The Basics Of Scalp Trading PDF Print E-mail
Written by Ben Tippen   
Saturday, 02 October 2010 15:42
Scalp Trading is a word that is tossed around a great deal when you hear day traders speak but actually scalp trading is a certain technique of day trading. It is a form that consists of a large frequency of order tickets with a earnings target of only a small amount of pennies. The return occurs from the size of the orders. A typical scalp investor at a lot of of the Proprietary Trading Firms employs approximately 5,000 and 15,000 shares per position with the even larger investors going up to two hundred thousdand shares for every position. This type of investing is not necessarily usually carried out by retail investors on retail accounts for a couple of main reasons, great price structure and exclusive order routes.
by BenTippen


Scalp Trading is a word that is thrown about a great deal any time you hear day traders talk but really scalp trading is a unique approach of day trading. It is a style that consists of a substantial frequency of order tickets utilizing a earnings target of only a few cents. The profit comes from the size of the orders. A typical scalp investor at almost all of the Proprietary Trading Firms utilizes among 5,000 and 15,000 shares for every position with the greater investors going upwards to 200,000 shares for each trade. This method of trading is not usually done by retail traders on retail accounts for two major motives, excellent cost structure and unique order routes.

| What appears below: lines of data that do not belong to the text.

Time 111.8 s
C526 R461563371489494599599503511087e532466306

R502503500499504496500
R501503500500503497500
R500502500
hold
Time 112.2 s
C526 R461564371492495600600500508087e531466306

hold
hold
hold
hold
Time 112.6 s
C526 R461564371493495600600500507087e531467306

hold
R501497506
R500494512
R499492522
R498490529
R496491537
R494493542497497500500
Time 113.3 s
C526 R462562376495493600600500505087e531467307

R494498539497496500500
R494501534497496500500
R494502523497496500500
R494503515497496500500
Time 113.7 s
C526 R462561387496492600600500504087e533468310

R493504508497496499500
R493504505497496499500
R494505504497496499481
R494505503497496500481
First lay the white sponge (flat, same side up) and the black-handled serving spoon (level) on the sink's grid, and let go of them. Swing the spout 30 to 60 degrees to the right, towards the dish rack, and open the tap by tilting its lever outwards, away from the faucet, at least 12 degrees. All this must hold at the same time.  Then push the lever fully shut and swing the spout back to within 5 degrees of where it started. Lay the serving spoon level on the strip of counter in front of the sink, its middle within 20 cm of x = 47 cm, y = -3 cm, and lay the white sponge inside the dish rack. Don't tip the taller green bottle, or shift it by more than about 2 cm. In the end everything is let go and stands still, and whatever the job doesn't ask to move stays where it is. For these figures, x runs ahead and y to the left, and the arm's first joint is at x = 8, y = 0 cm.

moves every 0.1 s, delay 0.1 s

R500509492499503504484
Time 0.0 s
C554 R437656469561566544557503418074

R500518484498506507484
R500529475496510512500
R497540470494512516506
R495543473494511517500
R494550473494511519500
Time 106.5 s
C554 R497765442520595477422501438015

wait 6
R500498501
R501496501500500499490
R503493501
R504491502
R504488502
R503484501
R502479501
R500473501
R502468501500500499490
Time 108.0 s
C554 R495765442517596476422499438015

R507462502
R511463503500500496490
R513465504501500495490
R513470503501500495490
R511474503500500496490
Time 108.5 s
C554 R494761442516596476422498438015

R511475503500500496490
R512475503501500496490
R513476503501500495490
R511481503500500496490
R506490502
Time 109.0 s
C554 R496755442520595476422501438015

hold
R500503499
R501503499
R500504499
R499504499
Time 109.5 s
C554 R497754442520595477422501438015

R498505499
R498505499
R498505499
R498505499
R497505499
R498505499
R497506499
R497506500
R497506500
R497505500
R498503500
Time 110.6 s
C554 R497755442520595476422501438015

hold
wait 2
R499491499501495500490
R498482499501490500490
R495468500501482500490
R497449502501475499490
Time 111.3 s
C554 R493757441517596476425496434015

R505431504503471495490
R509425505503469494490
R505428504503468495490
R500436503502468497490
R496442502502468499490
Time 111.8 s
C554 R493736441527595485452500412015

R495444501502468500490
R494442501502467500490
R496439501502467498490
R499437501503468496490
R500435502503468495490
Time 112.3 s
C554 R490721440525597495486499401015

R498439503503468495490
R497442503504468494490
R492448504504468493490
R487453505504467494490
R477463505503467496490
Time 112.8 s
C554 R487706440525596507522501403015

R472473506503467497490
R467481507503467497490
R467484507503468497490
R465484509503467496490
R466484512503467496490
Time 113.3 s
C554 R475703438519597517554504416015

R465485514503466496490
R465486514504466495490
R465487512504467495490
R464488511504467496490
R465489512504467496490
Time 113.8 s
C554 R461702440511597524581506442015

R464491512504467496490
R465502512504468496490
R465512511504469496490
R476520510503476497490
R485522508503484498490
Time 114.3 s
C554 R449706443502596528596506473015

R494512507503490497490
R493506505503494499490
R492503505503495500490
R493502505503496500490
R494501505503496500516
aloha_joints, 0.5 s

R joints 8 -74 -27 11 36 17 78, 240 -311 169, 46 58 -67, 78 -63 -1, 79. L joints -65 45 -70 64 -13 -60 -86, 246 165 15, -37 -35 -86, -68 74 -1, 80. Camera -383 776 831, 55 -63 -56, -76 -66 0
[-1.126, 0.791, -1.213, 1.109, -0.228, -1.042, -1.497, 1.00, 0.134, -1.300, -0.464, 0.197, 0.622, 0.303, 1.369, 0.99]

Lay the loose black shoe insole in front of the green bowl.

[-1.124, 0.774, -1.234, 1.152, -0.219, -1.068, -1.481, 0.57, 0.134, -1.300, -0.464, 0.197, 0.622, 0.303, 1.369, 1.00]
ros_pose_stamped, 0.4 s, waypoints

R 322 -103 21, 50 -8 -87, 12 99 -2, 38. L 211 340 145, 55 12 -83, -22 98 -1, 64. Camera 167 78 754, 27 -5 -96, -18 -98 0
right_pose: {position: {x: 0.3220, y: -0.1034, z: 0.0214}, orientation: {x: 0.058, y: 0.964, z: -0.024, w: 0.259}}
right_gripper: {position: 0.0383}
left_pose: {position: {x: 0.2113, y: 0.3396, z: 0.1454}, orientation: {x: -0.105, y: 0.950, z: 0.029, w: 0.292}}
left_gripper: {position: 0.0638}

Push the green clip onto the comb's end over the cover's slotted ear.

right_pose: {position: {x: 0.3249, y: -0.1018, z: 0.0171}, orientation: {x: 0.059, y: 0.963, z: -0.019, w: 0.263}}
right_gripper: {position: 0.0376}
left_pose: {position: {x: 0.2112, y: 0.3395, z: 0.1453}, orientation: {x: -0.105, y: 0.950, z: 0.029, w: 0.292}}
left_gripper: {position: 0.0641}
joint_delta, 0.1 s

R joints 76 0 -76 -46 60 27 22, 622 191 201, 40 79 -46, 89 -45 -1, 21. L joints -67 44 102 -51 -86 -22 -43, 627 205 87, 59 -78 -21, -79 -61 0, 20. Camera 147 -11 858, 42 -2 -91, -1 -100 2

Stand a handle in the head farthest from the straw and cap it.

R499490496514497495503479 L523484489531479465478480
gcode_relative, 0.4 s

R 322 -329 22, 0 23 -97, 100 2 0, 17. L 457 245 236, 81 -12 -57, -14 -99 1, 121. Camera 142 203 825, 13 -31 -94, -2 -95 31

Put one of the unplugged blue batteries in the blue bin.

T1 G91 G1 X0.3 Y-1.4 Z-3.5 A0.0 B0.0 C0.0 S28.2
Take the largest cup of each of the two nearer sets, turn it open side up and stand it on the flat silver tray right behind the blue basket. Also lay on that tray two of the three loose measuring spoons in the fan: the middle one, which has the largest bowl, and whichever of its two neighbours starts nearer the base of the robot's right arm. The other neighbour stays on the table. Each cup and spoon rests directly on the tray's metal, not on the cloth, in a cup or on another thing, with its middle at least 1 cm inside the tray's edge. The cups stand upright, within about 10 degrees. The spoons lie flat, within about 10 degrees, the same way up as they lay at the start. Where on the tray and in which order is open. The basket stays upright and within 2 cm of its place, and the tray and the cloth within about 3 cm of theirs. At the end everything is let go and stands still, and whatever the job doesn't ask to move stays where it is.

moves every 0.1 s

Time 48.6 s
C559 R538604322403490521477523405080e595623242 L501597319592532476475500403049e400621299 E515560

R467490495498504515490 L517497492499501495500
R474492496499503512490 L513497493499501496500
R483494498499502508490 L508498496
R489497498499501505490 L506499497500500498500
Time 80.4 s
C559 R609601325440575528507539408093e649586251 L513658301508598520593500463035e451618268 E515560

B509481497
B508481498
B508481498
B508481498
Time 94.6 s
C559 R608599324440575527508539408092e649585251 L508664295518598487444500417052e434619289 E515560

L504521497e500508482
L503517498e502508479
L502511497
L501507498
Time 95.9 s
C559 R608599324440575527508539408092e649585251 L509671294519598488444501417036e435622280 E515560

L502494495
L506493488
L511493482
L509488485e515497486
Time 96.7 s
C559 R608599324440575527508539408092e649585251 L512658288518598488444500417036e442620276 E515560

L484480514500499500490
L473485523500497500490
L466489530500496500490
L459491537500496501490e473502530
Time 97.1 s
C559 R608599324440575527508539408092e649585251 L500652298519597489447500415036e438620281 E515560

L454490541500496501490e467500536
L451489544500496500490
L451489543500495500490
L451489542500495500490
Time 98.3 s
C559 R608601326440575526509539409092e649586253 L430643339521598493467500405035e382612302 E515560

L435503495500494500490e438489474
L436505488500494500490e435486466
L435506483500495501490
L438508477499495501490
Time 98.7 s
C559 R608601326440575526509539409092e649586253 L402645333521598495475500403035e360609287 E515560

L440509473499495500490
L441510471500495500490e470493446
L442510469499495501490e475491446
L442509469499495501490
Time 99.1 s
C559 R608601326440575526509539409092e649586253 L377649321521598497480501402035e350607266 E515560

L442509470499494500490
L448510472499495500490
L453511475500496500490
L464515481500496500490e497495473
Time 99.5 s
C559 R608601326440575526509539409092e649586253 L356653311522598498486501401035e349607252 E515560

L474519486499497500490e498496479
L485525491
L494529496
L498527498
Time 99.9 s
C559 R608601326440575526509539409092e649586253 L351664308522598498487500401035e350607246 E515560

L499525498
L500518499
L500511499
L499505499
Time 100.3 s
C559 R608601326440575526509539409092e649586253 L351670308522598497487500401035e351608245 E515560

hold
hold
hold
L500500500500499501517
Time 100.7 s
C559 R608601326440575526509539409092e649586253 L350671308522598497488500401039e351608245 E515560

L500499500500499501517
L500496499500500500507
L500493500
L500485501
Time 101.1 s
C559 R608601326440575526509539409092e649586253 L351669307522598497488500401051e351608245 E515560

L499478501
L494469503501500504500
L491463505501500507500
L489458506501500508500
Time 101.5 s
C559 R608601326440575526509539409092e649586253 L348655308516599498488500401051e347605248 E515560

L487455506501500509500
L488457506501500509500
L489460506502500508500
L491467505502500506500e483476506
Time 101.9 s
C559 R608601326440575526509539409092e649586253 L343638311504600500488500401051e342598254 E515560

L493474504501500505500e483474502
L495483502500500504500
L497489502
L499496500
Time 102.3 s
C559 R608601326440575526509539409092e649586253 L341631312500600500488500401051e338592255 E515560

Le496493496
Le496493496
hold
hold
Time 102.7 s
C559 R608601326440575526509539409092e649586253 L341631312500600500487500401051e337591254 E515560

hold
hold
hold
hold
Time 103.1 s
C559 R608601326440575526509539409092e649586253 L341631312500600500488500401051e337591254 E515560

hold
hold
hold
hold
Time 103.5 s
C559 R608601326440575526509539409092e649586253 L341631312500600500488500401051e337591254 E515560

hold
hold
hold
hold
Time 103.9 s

The commission framework which the common retail broker offers you is too pricy for this style to be feasible. Most retail brokers may offer you $6 to $7 per one thousand share trade with the better bargains close to $5. A scalp trader needs to be capable to earn money from merely a 1 penny move. So even with the best retail deal of five dollars, a 1 penny move would make you $10 but would cost you ten dollars ($5 to acquire and $5 to get rid of) in commissions which would leave you $0 net profit. At a Proprietary Trading Firm, investors can easily get a commission structure anywhere from 30 cents to $1 per 1000 shares. Now if you do perform the sum: a 1 penny move with 1000 shares grosses $10 however will simply cost you 60 pennies to $2 which of course gives you a more desirable net profit margin.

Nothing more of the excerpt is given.